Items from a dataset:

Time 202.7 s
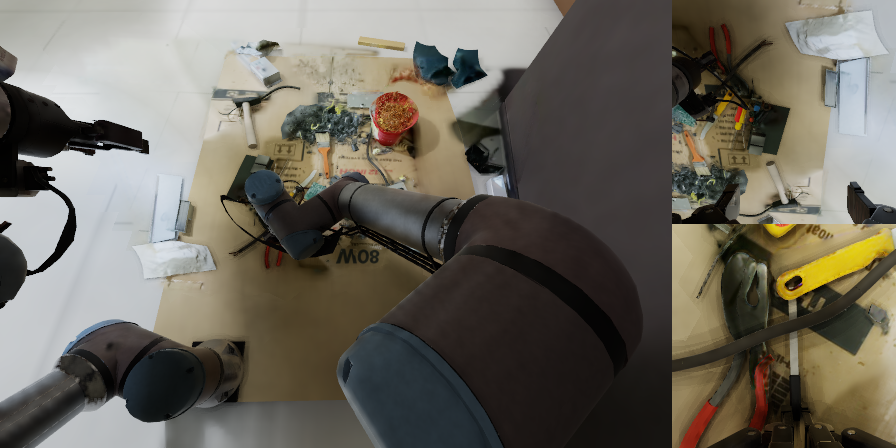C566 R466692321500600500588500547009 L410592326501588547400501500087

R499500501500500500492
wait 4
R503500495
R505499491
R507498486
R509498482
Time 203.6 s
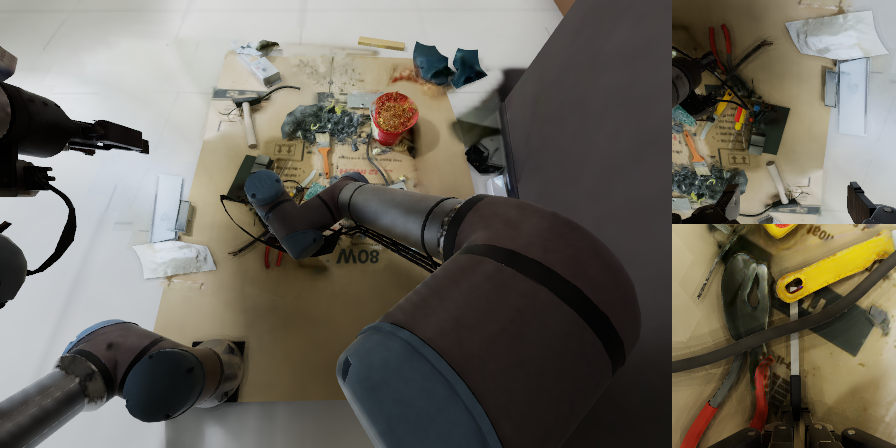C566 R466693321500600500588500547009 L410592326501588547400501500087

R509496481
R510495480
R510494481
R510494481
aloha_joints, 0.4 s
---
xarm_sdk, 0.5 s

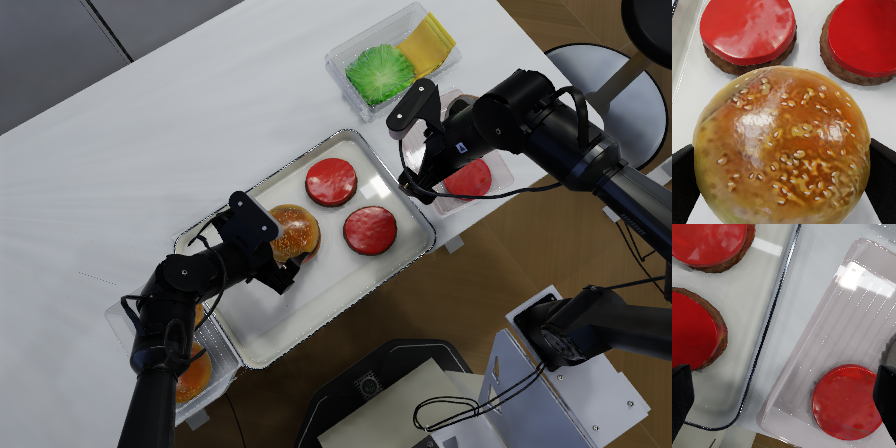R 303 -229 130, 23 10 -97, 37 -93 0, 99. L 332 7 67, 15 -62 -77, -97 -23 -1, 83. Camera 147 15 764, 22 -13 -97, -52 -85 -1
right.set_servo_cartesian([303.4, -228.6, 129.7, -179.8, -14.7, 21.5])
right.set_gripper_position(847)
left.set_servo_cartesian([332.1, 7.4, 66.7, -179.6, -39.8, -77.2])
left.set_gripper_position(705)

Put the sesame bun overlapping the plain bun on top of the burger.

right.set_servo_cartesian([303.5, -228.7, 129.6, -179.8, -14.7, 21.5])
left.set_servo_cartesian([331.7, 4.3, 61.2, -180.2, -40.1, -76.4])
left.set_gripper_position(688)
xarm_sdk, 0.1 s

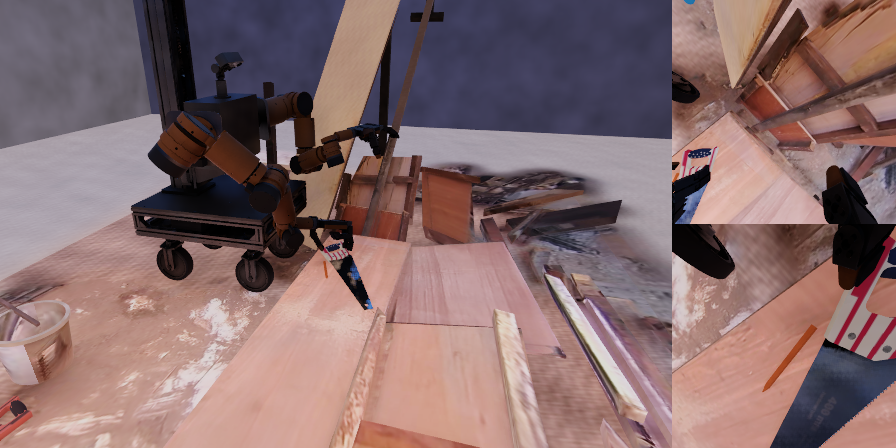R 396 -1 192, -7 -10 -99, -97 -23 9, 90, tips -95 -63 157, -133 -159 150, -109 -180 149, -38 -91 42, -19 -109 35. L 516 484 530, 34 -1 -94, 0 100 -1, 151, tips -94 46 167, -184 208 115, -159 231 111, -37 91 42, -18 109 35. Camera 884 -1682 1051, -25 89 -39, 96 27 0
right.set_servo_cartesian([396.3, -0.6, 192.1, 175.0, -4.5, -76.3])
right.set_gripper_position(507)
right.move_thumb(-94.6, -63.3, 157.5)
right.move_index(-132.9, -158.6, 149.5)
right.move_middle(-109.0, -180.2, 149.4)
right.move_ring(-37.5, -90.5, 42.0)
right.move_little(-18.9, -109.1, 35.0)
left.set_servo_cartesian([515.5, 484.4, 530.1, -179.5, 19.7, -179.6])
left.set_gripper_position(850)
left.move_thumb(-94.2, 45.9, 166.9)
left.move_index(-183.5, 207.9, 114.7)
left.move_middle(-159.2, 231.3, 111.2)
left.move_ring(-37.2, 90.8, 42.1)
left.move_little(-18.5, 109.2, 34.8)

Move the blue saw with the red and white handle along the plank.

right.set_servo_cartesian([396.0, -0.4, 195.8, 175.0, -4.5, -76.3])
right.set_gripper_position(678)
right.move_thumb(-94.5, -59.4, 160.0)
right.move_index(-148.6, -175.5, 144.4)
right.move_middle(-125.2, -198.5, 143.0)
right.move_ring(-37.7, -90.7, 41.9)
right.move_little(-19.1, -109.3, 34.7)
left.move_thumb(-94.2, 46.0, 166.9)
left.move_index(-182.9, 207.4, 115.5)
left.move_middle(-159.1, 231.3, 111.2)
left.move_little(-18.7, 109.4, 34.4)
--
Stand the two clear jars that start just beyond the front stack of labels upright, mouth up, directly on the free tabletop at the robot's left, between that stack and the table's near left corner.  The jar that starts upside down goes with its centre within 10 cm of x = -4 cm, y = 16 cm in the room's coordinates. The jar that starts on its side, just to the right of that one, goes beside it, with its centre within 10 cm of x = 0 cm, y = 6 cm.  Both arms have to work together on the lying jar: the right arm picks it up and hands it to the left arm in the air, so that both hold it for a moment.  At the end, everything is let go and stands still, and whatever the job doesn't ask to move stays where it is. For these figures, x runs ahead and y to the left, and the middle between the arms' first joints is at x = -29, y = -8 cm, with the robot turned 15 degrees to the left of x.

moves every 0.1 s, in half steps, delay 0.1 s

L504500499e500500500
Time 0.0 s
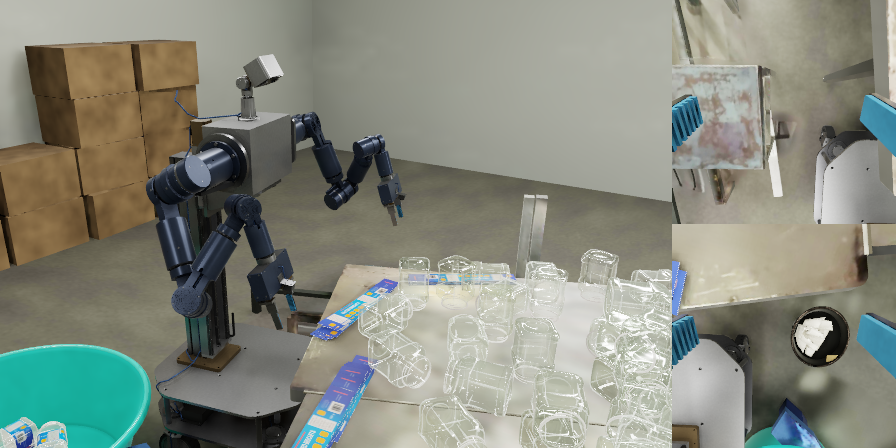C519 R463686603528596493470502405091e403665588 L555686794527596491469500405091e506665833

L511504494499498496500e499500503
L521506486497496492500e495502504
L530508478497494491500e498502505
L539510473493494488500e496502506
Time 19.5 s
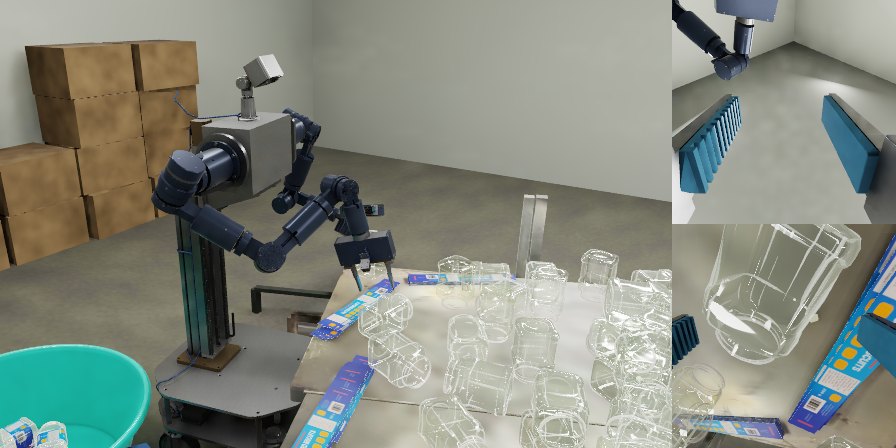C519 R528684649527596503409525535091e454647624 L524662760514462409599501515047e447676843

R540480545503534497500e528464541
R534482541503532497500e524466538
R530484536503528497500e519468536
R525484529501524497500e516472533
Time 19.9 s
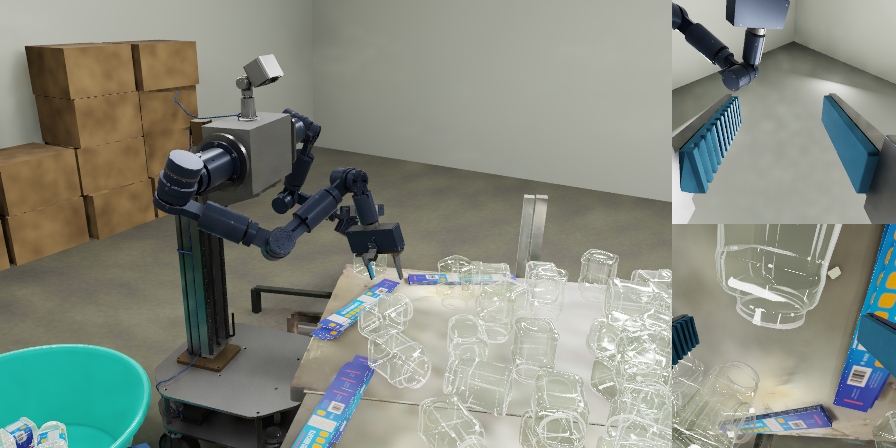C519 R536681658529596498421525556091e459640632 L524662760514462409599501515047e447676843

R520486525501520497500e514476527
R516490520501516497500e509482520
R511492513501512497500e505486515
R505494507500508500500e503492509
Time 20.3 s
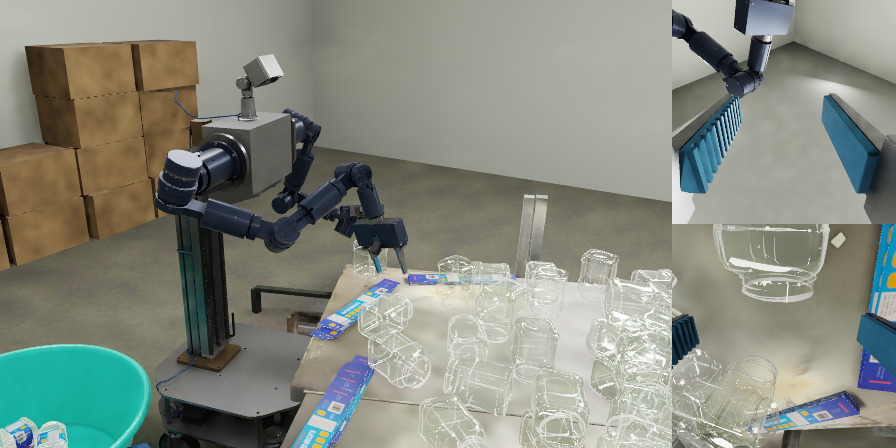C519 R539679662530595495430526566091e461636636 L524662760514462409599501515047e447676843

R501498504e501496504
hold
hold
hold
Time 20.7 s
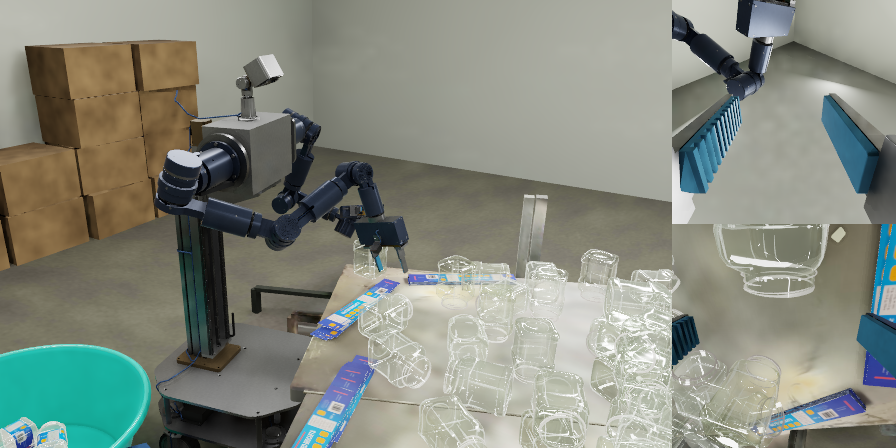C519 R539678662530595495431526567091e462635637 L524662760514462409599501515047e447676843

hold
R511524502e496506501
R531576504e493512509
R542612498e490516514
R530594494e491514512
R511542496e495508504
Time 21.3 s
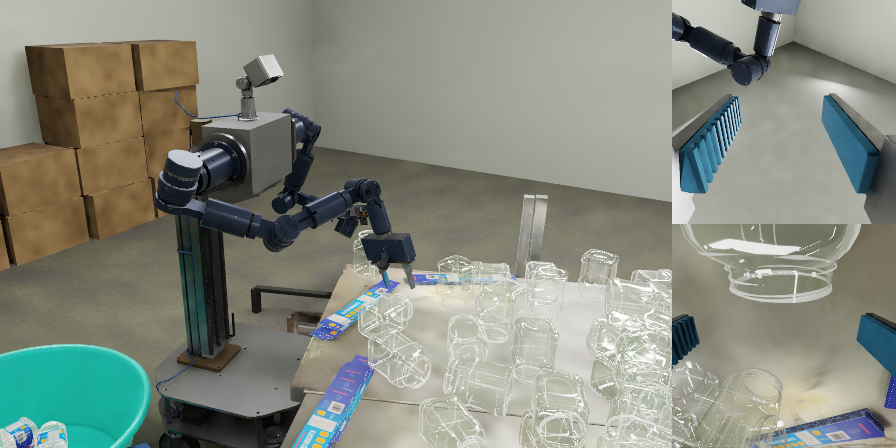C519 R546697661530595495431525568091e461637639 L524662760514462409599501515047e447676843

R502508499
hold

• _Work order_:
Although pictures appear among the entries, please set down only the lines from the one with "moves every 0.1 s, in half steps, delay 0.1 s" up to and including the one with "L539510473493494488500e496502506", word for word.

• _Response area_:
moves every 0.1 s, in half steps, delay 0.1 s

L504500499e500500500
Time 0.0 s
C519 R463686603528596493470502405091e403665588 L555686794527596491469500405091e506665833

L511504494499498496500e499500503
L521506486497496492500e495502504
L530508478497494491500e498502505
L539510473493494488500e496502506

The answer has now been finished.